In the Ricardian model, why are two out of 3 cases invalid?

Question

I am considering the Ricardian model.

There is an economy with two countries $S,T$. Two goods $a,b$. Each country has linear production technology with labor ($\ell$) as only factor of production. $$y_i^j=\alpha_i^j\ell$$ where $i \in \lbrace a,b\rbrace$ and $j \in \lbrace S,T \rbrace$.

$$\ell_S + \ell_T = 1$$

The firm's maximization problem is

$$\max_{\lbrace \ell \rbrace} \pi^j_i = \alpha_i^j\ell p_i-w^j \ell$$

There are 3 cases to this problem

Case 1: $p_i^j \alpha_i^j <w^j$

$\ell = 0$

$y_i^j = 0$

Case 2: $p_i^j \alpha_i^j > w^j$

$\ell = 1$

$y_i^j = \alpha_i^j$

Case 3: $p_i^j \alpha_i^j = w^j$

$\ell \in [0,1]$

$y_i^j = [0,\alpha^j_i]$

My Question

Apparently, cases 1 and 2 aren't valid. I'm not sure why. Can someone explain?

The logic is supposed to be

"if there is complete specialization then $\ell_S = 1, \ell_T = 0, y_T = 0$ or $L_S = 0, L_T = 1, y_S = 0$, so therefore cases 1 and cases 2 fail"

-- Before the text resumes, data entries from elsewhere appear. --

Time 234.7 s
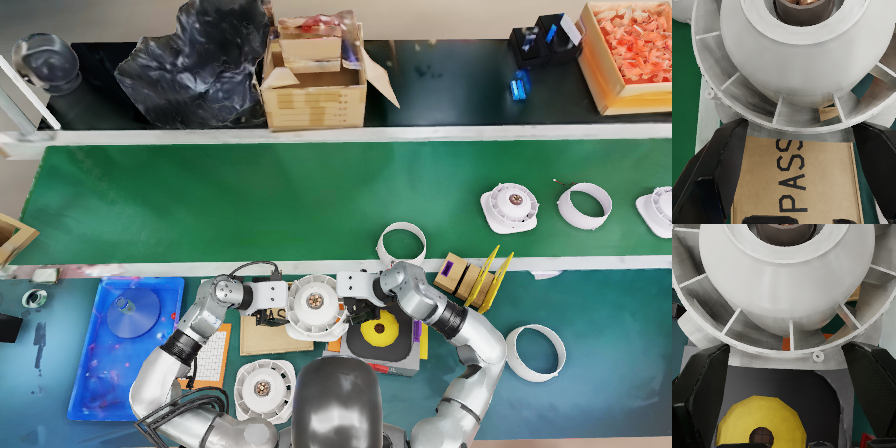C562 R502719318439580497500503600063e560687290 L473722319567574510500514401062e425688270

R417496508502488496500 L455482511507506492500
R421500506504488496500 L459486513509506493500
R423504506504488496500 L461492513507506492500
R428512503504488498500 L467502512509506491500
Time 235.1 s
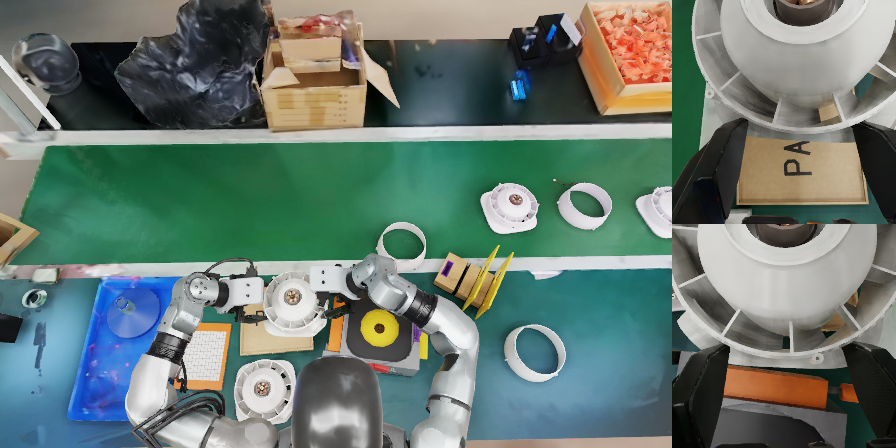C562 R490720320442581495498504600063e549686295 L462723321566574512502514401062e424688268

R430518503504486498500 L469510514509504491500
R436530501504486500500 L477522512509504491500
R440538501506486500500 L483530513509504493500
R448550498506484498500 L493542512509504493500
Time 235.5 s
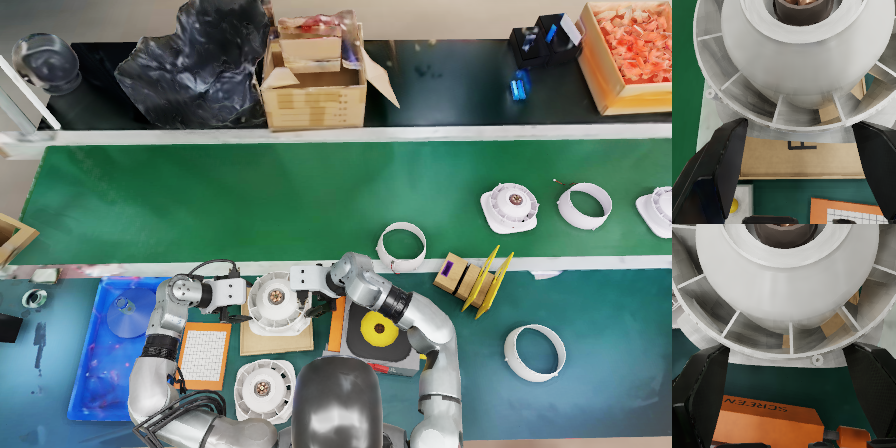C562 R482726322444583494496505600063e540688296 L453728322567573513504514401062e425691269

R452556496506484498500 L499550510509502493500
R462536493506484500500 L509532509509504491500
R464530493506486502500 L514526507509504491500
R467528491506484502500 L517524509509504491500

I just don't understand this explanation at all and would like a better explanation. What does it mean to "specialize completely"?

Answer 1

To "specialize completely" means a country only produces one of the two goods.

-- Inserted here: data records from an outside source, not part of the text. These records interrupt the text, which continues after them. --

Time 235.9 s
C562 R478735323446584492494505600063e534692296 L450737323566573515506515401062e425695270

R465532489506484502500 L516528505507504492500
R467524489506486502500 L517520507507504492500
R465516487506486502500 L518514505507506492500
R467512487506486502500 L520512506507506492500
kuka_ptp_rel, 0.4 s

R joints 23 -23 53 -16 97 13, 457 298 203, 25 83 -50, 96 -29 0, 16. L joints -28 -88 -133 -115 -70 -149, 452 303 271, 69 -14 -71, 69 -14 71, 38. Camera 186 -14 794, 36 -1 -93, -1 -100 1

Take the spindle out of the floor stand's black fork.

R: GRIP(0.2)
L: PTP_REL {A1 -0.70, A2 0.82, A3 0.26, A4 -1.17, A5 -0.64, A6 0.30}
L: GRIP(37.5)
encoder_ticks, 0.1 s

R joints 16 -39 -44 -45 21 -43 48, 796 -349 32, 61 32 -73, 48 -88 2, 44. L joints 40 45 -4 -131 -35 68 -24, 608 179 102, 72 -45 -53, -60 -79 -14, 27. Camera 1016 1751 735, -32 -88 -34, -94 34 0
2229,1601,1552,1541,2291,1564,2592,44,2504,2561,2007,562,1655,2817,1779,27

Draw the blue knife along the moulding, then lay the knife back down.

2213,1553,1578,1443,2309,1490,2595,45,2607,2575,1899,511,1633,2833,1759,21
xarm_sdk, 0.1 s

Given your firms' (there seem to be four, one for each good in each country) profit maximization problems their optimality conditions are $$ p_i \cdot \alpha_i^j \leq w^j $$ with equality if $l_i^j > 0$. From this, you can easily derive what parameter combinations of $p_i$ and $\alpha_i^j$ will result in conditions when a country specializes completely.

I am not sure what you mean by 'fail', and the indices in your workforce notation seem a little off. Perhaps my detailed discussion of the Ricardian model can be of benefit. Beware it is not the exact same model as yours. For example, prices are not given exogenously, but they result from a supply and demand equilibrium.